Doshi, “Daha korumacı ve merkantilist bir dünya düzeninde piyasa algısı muhtemelen daha fazla altın rezervinin yurtiçine çekilmesini destekliyor. Bu, altın yatırımcılarını zamanla en esnek olmayan alıcılarını yani ulusal hükümetlerini daha fazla talep büyümesi yaşayabilecek bir varlık satın alma pozisyonuna geçmeye teşvik ediyor olabilir” diye ekliyor.
Resesyon ve stagflasyon riski
Doshi ayrıca, altına fayda sağlayabilecek bir durgunluk veya stagflasyon gibi ekonomik gerileme risklerine de işaret ediyor. Doshi, özellikle sürekli bir ‘riskten kaçınma’ duygusu dönemine girilmişse, kıymetli metalin finansal piyasa stresi dönemlerinde daha iyi performans gösterme eğiliminde olduğunu ifade ediyor.

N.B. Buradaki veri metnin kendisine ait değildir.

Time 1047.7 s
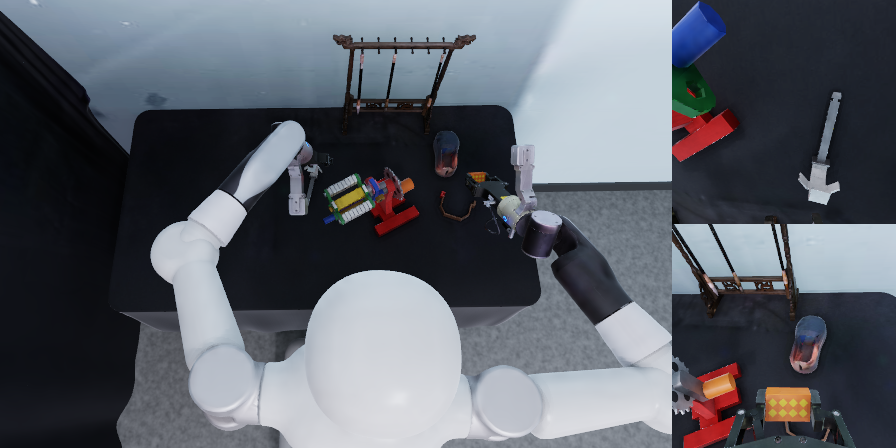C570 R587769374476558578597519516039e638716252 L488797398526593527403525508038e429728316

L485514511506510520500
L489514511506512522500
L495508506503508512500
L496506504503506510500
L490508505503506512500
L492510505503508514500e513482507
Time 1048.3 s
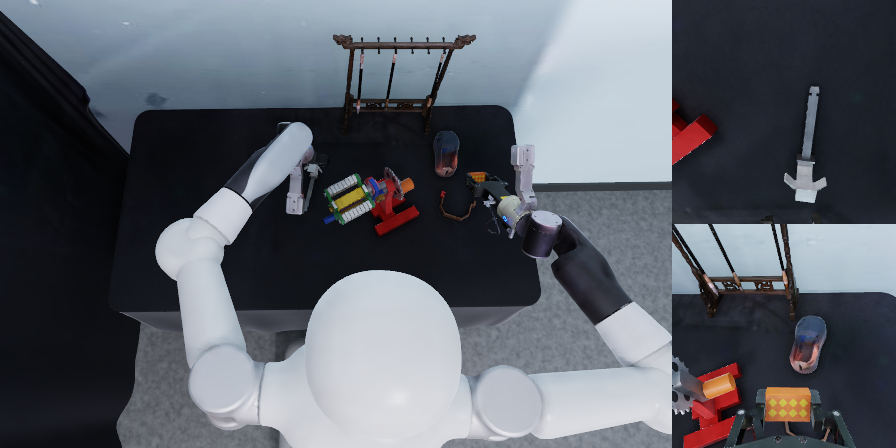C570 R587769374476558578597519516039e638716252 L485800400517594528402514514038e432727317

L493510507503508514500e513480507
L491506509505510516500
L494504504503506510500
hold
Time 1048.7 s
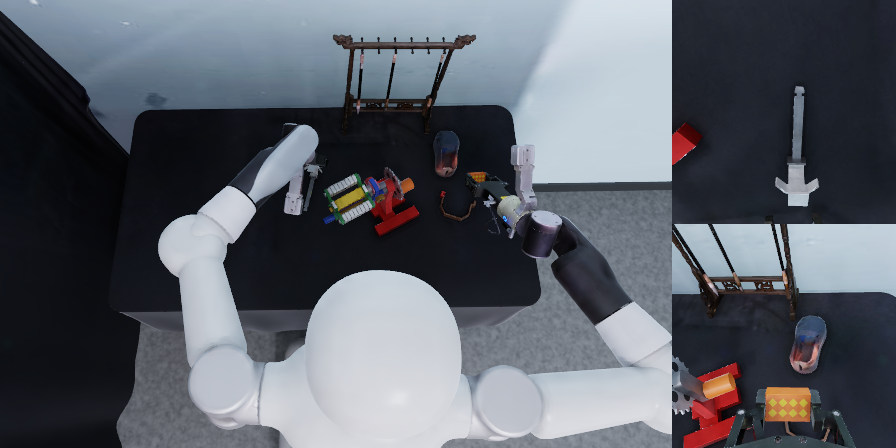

Bu arada Doshi, “ABD’de durgunluk olasılığının daha yüksek olması, altın yatırım talebini desteklemelidir” diye belirtiyor ve yavaş büyüme, yüksek enflasyon ve zayıf iş büyümesi ortamının 1970’lerden 1980’lerin başına kadar altın fiyatındaki yükselişin temel itici gücü olduğunu hatırlatarak bu durum 2025/2026’da da gerçekleşirse altının özellikle yükseliş eğiliminde olabileceğini ekliyor.
Volatiliteden korunma
Doshi, altının ayrıca ‘dalgalanma koruması’ olarak da kullanılabileceğini söylüyor. Doshi, altının genellikle portföylere stratejik olarak yerleştirilen ve hisse senedi geri çekilmelerinin etkilerini azaltan daha düşük dalgalı bir varlık olduğunu söylüyor ve altının Mart ve Nisan aylarında portföy koruması sağladığını hatırlatıyor.

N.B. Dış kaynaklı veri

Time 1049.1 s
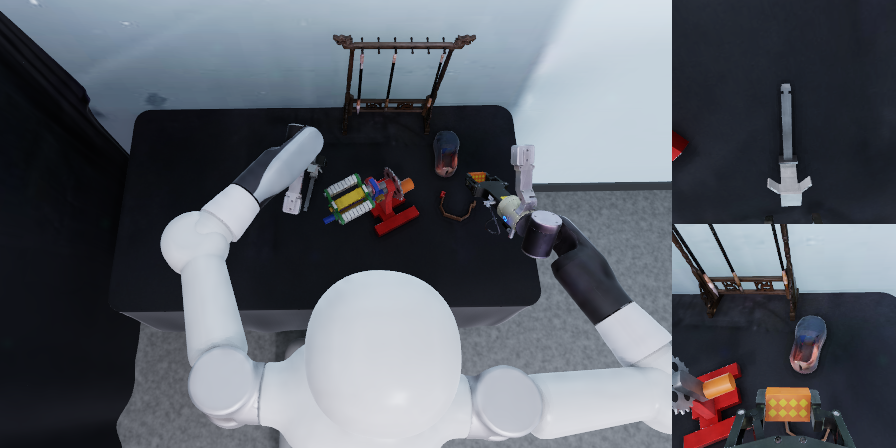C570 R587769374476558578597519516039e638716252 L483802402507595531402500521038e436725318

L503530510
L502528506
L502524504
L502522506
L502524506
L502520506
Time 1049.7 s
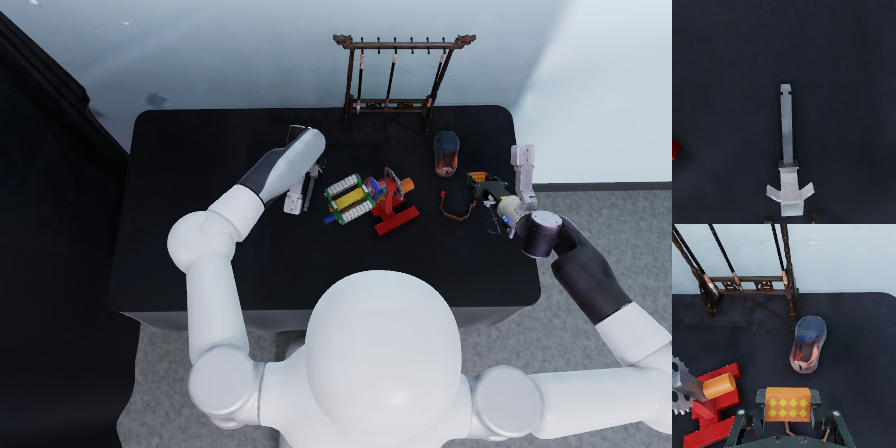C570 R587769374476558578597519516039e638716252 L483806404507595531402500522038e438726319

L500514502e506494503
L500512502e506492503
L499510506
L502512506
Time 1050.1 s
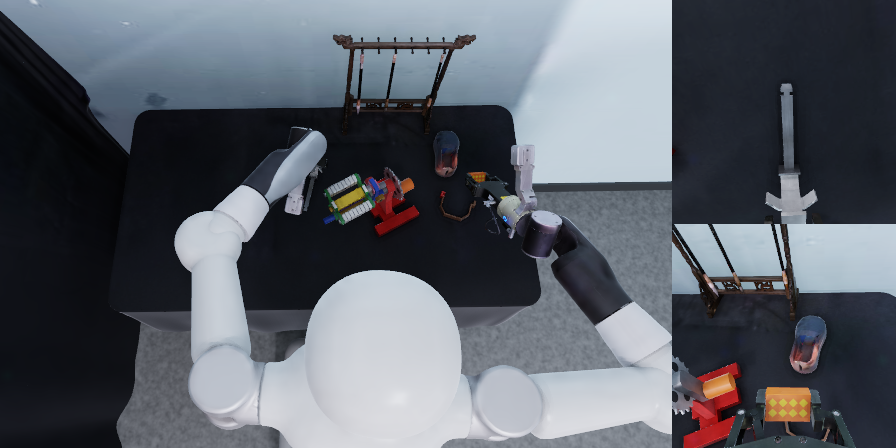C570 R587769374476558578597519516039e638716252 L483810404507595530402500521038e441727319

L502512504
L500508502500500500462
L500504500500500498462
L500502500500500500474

Küresel ölçekte portföy dengeleyici rol
Son olarak Doshi, altın fiyatını etkileyen beş ana faktörden sonuncusunun altın fiyatları için daha olumsuz bir karşı rüzgar olabileceğini söylüyor ve bunun değerli metalin ‘nakit toplamak ve portföyleri yeniden dengelemek için küresel olarak likit ve değiştirilebilir bir varlık’ olarak kullanıldığı zaman dilimi olduğuna işaret ediyor.
Doshi, “Yine de, altın bu tasfiye dönemlerinde bir talep seviyesini yakalamaya devam ederse, zamanla ons başına 3.000 doların üzerinde yeni bir temel fiyatın daha fazla doğrulanması mümkün olabilir” diyor.

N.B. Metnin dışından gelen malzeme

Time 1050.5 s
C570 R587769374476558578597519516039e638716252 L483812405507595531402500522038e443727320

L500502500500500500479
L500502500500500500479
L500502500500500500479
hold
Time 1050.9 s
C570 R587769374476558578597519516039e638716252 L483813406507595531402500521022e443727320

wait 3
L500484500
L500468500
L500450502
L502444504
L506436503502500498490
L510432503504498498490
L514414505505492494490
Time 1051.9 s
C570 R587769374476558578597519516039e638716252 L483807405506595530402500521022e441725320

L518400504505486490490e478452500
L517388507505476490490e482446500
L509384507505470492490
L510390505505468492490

Altın fiyatları geçen hafta rekor seviyede kapanmadan önce bu ayın başlarında 3.000 doların altında işlem görmüştü. Doshi, “Altın piyasaları yüksek hacimli ortamlarda ara sıra yüzde 5 ila yüzde 7 gibi düşüşlerle karşılaşabiliyor ancak genel olarak fiyat görünümü düşüşten çok yükseliş eğiliminde oluyor ve bu düşüşlerin satın alınması muhtemel” şeklinde konuşuyor.